Yaglom's Felix Klein and Sophus Lie gives many historical details on late 19th century geometry and its relation to relativity with references to the original sources.
Minkowski space time was considered by mathematicians before Einstein and before Minkowski. Of course the name "space-time" was not used. The reasons were purely mathematical, not physical. The most important application was the Klein model of the hyperbolic geometry (non-Eucludean geometry of Bolyai and Lobachevski). More presicely, Klein considered the metric $$ds^2=-dx_0^2+dx_1^2+\ldots+dx_n^2$$ in the $n+1$ space. This metric, restricted to the upper portion of the hyperboloid $$-x_0^2+x_1^2+\ldots+x_n^2=-1$$ is the Klein model of the hyperbolic geometry. In physics when $n=3$ the space with metric $-ds^2$ is the Minkowski space-time.
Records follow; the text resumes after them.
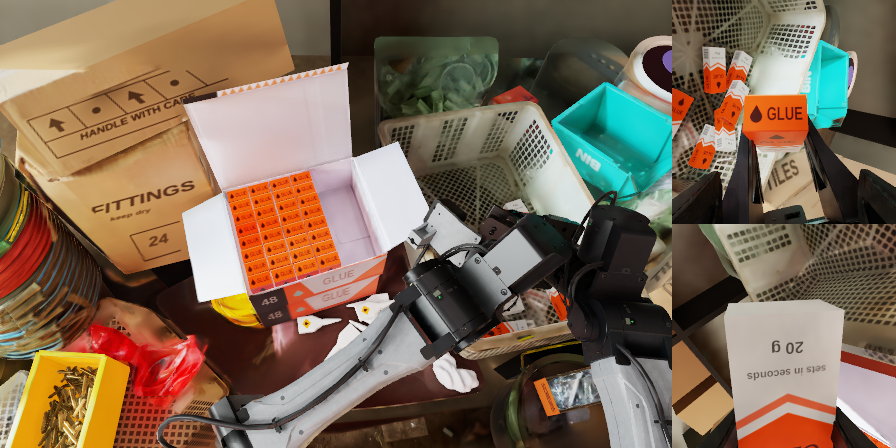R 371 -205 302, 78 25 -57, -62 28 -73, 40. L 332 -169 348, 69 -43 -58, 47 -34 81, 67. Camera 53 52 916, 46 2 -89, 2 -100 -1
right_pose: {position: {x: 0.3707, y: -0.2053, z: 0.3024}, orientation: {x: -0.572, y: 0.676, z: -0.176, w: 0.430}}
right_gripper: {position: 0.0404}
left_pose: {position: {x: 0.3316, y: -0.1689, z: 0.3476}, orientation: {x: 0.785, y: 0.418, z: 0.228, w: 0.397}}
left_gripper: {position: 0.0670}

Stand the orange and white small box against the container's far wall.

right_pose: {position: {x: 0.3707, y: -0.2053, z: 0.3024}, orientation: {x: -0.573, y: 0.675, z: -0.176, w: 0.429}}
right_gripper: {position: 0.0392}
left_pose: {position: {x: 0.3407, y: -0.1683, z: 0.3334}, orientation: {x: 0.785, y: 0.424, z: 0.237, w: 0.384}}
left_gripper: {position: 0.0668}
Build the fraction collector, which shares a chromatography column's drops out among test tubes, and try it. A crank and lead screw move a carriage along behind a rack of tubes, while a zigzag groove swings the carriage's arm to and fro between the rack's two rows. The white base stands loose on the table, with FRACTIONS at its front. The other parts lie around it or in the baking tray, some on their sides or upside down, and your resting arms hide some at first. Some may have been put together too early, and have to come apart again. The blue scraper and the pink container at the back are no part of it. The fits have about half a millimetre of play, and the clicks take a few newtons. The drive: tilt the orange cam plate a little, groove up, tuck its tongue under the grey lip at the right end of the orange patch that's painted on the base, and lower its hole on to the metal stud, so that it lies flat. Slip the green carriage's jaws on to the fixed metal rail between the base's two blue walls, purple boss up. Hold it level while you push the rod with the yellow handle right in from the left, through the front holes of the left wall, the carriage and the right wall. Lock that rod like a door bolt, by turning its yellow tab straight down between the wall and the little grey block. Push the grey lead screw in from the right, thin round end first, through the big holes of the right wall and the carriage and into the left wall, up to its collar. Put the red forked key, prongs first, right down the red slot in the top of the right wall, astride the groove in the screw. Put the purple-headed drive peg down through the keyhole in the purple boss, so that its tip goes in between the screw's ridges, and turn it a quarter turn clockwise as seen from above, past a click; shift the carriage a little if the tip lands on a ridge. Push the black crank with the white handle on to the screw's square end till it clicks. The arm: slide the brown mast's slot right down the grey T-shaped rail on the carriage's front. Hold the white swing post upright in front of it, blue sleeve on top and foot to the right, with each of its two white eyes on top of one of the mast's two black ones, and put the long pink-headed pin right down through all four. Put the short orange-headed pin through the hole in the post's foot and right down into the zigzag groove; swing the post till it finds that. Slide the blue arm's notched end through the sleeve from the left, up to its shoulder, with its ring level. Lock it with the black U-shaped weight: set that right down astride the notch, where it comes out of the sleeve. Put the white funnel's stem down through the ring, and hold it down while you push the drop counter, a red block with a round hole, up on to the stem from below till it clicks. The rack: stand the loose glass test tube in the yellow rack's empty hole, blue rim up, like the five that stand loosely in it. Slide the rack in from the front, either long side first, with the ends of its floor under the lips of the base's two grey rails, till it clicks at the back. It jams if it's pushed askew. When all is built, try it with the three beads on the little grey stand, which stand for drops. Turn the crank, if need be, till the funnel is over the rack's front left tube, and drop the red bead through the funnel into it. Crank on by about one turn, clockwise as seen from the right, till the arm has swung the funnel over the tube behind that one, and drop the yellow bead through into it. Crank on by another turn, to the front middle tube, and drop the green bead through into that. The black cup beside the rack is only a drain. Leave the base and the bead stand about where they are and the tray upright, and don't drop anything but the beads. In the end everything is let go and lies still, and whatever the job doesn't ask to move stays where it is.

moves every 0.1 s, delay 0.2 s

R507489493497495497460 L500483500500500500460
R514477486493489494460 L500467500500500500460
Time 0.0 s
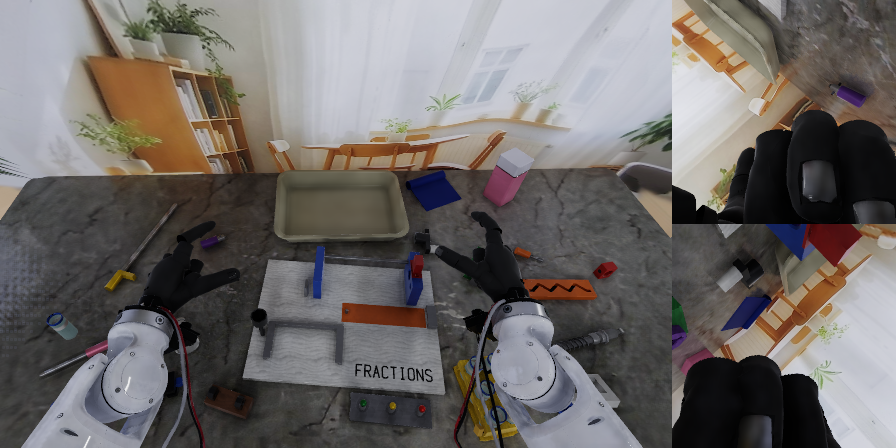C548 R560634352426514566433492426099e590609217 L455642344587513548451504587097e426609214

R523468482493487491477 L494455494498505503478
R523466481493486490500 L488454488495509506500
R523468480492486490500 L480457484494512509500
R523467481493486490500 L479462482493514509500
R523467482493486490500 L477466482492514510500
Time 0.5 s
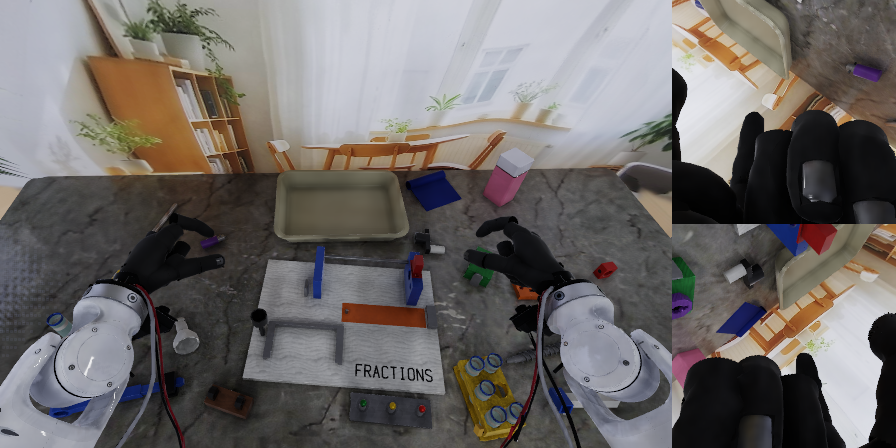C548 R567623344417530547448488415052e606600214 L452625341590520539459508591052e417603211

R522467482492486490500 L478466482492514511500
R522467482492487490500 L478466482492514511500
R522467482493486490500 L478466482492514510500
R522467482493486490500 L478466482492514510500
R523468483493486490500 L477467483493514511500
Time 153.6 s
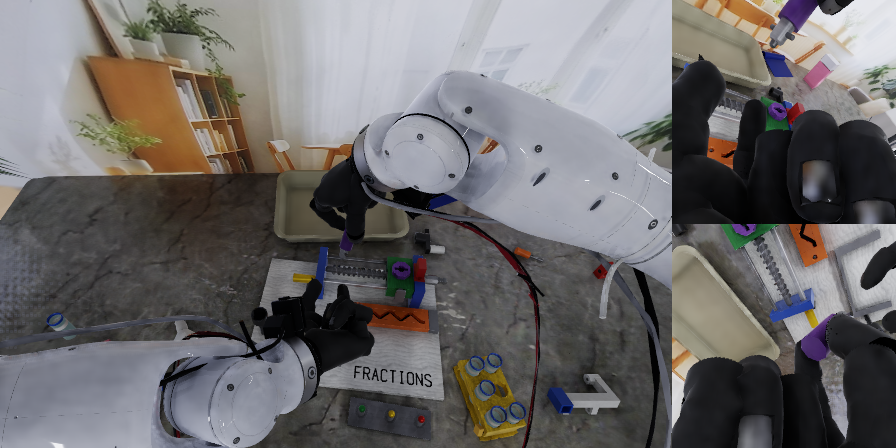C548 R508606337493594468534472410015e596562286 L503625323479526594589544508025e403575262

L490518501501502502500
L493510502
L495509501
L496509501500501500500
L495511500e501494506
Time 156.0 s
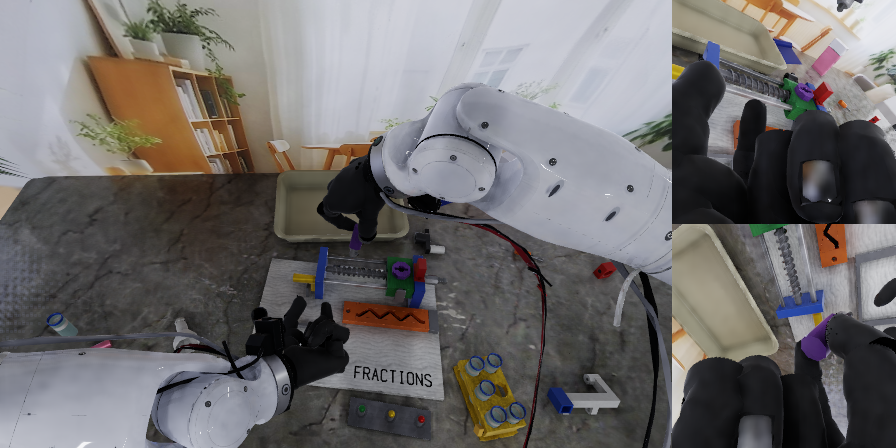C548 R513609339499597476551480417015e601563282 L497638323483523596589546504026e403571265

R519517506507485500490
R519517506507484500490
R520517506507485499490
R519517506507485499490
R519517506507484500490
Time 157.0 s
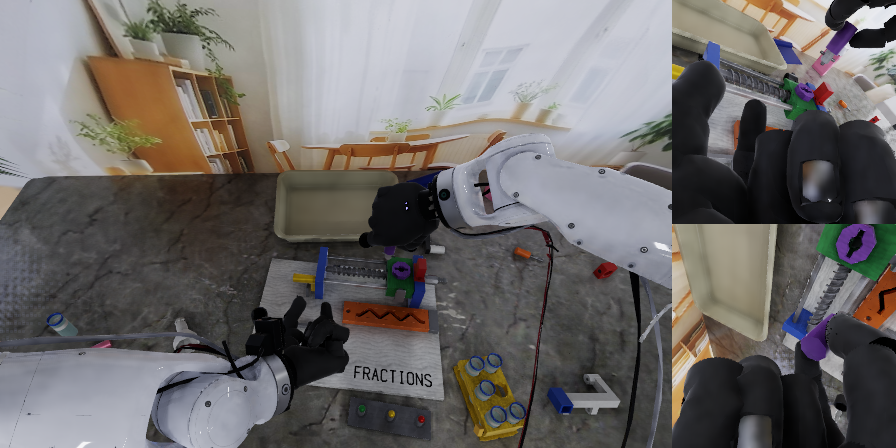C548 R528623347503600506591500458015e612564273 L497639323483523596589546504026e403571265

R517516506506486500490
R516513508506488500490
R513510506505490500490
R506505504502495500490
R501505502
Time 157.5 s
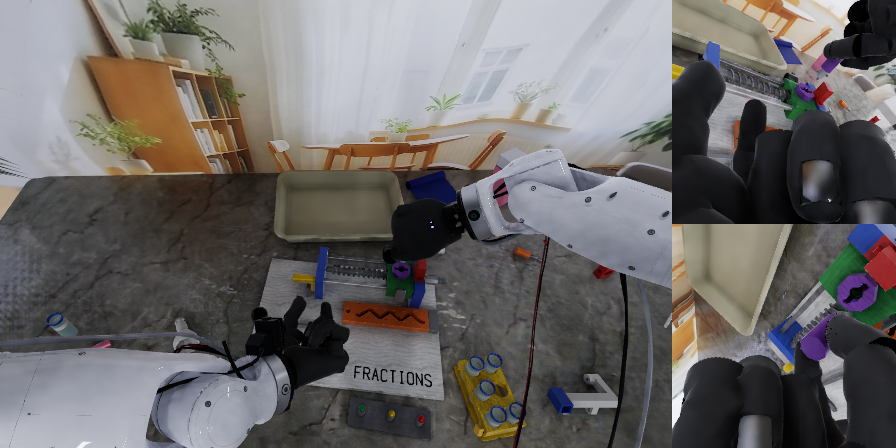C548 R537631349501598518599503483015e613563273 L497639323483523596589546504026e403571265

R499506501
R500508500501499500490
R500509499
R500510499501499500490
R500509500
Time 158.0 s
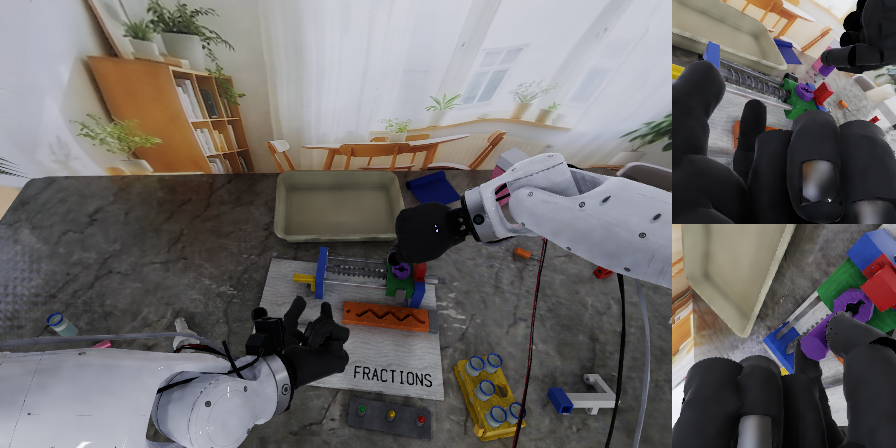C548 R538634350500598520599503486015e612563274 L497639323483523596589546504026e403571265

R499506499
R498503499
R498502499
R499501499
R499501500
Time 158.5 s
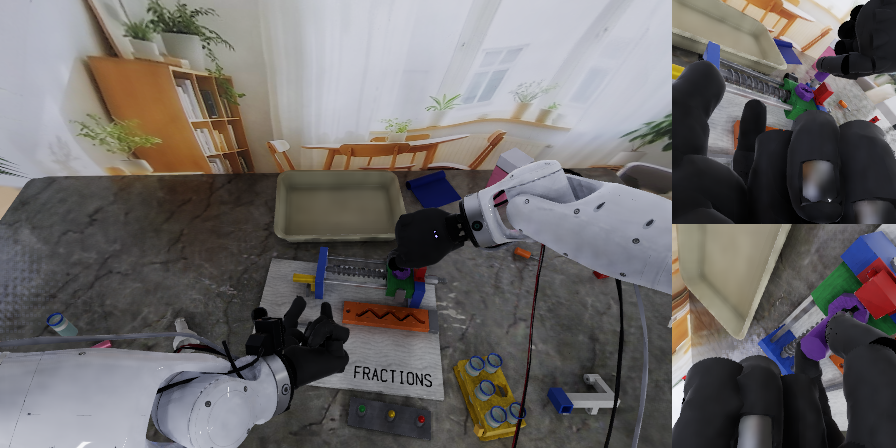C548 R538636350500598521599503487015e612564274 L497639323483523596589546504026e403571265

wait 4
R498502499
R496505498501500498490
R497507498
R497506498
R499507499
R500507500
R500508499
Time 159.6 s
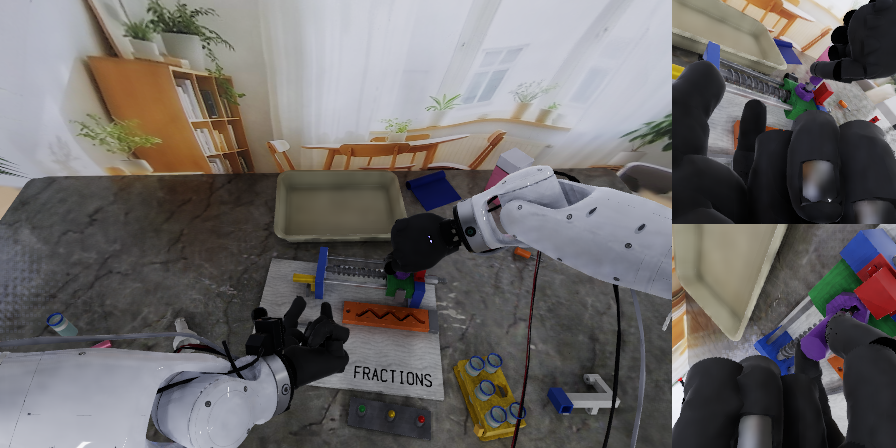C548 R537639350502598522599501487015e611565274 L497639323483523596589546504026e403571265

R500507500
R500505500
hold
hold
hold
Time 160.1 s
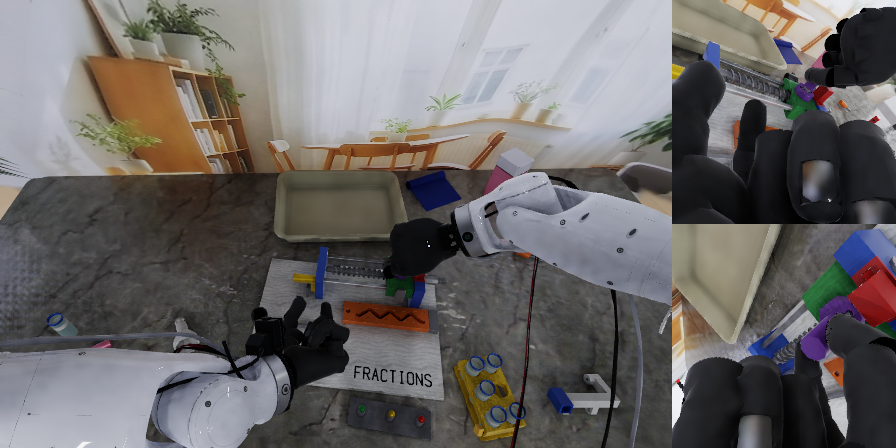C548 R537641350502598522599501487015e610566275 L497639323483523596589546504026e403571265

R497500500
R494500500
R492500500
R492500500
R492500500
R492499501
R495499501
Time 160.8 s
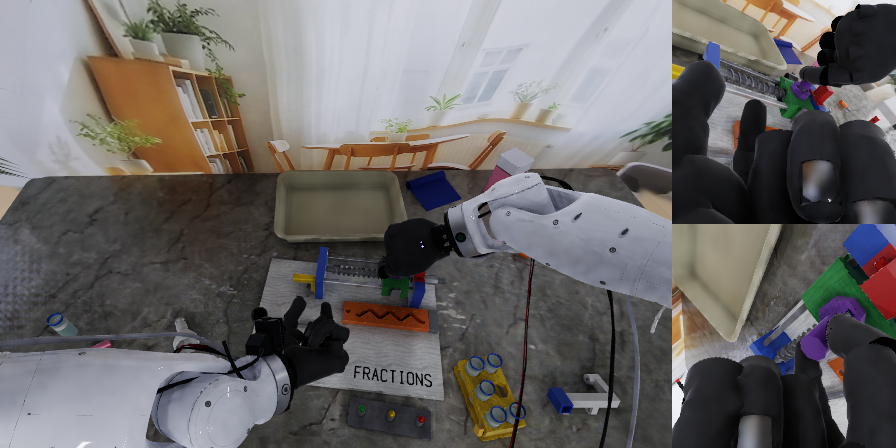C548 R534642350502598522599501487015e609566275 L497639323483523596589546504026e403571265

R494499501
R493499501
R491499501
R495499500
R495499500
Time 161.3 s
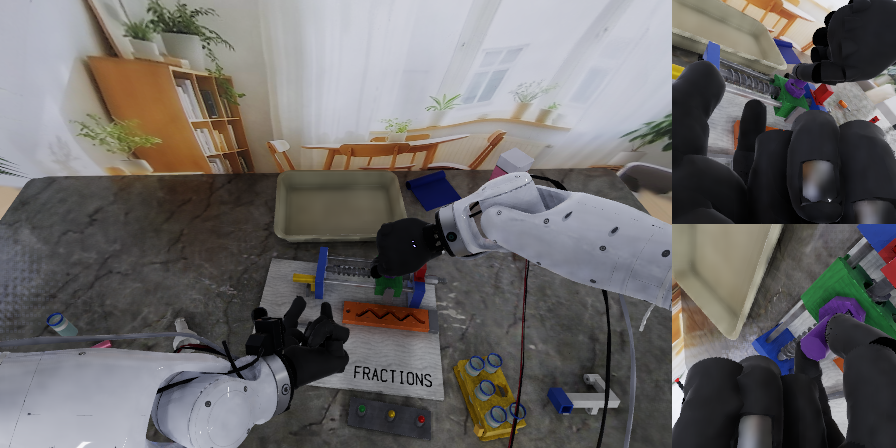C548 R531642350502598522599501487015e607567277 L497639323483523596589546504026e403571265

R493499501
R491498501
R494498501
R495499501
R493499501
So Klein's model of a hyperblic space is a hypersurface in the Minkowski space time, and this is how it was introduced.
When I wrote that the reasons were pure mathematical, I did not take into account that Lobachevski and Gauss admitted the possibility that hyperbolic geometry holds in the real physical space. Both of them realized that no experiment really tells us that the geometry of our physical space is Euclidean. An experiment can tell us the opposite: you can never be sure that the sum of the angles of a triange exactly equals 180 degrees but an experiment can show that it is less, if it is less indeed). There are indication that Gauss really tried this sort of experiment (measuring angles of a really big triangle between mountain tops). But apparently connections with physics were not among Klein's motivations.
Complementing Conifold's answer, it might perhaps be instructive to quote from Minkowski's presentation Raum und Zeit at the 80th Congress of German Natural Scientists in Cologne on the 21st of September 1908, a short few months before his own death. In this speech he makes it clear the physical origin of his eponymous spacetime:
Mein Herren! Die Anschauungen über Raum und Zeit, die ich Ihnen entwickeln möchte, sind auf experimentell-physikalischem Boden erwachsen. Darin liegt ihre Stärke. Ihre Tendenz ist eine radikale. Von Stund′ an sollen Raum für sich und Zeit für sich völlig zu Schatten herabsinken und nur noch eine Art Union der beiden soll Selbständigkeit bewahren.
or in translation
Gentlemen! The views of space and time that I wish to lay before you have sprung from the soil of experimental physics and therein lies their strength. They are radical. Henceforth, space by itself, and time by itself, are doomed to fade away into mere shadows, and only a kind of union of both will retain an independent reality.